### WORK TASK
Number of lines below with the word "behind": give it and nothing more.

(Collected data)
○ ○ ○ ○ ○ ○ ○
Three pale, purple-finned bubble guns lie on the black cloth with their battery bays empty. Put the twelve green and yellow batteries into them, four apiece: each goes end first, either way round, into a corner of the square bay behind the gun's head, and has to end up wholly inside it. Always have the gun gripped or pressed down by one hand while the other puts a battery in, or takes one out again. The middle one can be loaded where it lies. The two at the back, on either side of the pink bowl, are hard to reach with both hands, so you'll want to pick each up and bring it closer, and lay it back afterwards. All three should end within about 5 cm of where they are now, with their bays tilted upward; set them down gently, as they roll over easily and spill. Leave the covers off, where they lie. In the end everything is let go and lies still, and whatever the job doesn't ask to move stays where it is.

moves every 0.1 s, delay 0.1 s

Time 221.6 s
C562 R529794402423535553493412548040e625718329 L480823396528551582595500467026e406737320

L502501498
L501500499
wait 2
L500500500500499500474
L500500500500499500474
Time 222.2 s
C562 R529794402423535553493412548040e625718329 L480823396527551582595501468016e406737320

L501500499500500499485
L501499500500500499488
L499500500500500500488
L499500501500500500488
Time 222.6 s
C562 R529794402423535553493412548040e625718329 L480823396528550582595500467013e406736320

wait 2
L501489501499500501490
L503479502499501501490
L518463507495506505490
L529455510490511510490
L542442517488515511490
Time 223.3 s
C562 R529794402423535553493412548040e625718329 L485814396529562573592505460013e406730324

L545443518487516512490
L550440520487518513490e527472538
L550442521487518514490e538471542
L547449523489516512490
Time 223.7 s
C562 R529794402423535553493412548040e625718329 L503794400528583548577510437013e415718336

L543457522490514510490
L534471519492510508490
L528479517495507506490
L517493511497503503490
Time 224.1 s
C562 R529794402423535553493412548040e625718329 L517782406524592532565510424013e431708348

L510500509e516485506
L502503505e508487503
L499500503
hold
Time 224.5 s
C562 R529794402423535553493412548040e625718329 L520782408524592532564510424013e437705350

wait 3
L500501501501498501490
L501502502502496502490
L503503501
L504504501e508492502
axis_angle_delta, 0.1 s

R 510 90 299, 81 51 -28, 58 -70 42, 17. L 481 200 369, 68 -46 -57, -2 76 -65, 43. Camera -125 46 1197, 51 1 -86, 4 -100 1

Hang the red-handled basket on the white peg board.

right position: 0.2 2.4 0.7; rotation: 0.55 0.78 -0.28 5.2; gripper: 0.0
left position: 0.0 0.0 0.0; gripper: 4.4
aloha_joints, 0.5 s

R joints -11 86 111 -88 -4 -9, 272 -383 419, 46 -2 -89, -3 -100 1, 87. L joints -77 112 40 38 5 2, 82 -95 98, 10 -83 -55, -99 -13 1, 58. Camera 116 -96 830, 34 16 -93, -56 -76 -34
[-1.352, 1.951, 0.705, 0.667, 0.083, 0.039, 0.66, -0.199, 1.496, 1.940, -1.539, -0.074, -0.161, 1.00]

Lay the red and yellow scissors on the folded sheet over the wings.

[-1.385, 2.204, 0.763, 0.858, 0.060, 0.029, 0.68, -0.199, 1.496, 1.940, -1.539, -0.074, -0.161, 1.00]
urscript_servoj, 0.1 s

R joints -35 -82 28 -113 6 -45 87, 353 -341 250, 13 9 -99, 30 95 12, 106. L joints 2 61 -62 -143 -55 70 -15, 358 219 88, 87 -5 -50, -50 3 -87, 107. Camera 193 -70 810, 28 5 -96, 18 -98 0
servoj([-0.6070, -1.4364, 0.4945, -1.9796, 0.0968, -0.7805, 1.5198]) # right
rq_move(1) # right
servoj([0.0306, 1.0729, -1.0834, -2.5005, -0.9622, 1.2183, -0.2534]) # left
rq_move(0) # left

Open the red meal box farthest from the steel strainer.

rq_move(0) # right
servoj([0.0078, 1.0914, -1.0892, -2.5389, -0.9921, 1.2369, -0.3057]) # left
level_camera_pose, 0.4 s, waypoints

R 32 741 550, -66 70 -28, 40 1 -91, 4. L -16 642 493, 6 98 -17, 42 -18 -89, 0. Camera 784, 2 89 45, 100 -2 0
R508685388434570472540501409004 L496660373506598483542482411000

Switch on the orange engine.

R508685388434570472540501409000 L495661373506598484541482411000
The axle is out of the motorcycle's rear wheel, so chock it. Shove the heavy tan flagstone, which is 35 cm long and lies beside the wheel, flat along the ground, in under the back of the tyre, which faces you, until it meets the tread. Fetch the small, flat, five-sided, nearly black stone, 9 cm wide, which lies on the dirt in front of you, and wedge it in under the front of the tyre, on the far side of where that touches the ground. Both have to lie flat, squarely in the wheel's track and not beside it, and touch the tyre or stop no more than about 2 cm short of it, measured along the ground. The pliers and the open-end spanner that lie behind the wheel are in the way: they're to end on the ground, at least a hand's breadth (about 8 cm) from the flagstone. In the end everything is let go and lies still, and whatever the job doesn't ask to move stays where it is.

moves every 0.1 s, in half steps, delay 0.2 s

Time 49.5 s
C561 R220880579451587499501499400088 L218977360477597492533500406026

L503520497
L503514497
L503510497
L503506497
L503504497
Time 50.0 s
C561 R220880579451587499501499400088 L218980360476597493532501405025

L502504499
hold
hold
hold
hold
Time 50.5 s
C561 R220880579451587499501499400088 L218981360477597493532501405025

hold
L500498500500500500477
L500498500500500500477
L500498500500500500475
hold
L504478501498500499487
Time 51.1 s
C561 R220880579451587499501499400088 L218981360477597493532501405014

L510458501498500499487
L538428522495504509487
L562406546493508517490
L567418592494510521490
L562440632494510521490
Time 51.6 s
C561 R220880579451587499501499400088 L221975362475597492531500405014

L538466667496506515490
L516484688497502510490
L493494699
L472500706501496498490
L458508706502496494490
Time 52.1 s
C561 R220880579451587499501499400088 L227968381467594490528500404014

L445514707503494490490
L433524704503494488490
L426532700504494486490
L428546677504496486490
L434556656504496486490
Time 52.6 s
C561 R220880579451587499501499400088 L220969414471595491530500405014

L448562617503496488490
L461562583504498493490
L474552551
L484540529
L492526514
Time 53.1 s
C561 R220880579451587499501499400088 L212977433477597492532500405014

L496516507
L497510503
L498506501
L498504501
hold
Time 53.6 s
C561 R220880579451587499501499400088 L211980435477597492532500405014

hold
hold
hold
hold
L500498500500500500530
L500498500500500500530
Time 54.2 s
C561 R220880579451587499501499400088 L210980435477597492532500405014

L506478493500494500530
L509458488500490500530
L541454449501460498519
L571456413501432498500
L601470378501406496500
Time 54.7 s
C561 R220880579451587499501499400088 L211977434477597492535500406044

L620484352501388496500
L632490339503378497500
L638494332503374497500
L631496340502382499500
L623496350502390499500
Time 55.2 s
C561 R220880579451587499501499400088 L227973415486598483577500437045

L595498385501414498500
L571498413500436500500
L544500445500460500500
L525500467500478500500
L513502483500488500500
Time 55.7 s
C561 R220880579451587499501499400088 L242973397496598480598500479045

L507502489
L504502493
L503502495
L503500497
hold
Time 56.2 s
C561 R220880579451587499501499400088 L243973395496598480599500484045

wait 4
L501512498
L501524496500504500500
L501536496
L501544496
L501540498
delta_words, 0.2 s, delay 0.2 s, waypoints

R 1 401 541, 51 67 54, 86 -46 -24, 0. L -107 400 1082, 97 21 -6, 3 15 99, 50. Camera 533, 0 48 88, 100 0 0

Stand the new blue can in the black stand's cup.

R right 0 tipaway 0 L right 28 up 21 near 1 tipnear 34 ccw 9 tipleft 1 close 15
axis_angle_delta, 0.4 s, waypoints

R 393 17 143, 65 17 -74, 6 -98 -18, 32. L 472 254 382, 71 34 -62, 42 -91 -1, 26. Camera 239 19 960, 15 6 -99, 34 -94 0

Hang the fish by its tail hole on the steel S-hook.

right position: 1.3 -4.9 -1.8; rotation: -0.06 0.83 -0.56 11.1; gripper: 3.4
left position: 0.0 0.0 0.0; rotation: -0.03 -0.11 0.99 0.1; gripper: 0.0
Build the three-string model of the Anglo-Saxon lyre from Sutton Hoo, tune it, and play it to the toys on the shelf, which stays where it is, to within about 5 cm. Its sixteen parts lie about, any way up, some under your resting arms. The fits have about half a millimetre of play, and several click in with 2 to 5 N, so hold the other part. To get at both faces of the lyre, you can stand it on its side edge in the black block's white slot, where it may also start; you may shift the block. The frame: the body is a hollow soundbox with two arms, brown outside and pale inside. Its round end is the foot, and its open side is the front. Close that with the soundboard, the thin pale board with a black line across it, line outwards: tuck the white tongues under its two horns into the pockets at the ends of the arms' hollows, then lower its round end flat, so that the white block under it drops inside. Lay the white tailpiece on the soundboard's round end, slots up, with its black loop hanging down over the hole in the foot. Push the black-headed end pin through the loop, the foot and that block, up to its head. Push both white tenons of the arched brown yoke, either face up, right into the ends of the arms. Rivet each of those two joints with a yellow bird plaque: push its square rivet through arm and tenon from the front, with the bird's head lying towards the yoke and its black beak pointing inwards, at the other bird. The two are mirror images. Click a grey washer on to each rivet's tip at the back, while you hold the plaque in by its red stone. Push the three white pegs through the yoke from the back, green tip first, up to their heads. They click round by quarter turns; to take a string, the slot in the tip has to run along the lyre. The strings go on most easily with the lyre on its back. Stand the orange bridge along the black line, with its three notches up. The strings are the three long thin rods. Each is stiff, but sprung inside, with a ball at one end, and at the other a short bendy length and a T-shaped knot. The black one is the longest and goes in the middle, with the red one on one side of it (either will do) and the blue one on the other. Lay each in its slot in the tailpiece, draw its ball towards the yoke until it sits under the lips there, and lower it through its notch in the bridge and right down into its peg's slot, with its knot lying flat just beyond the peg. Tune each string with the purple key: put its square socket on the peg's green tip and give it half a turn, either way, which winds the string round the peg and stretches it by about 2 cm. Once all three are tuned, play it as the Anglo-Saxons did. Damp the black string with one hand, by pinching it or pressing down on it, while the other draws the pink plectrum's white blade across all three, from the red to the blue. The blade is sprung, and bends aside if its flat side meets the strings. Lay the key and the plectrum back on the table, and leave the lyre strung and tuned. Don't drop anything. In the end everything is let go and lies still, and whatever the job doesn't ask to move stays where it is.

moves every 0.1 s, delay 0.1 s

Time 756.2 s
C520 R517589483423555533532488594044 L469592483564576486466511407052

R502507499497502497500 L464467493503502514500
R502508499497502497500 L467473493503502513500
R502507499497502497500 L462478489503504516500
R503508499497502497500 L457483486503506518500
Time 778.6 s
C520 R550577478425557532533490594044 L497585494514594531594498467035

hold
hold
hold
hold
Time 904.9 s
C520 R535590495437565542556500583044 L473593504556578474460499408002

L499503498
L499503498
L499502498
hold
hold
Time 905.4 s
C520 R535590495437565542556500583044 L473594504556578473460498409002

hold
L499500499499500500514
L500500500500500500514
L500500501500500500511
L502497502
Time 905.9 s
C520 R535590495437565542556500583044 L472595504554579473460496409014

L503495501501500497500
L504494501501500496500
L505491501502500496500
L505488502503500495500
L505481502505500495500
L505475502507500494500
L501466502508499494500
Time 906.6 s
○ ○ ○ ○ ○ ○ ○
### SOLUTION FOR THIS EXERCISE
2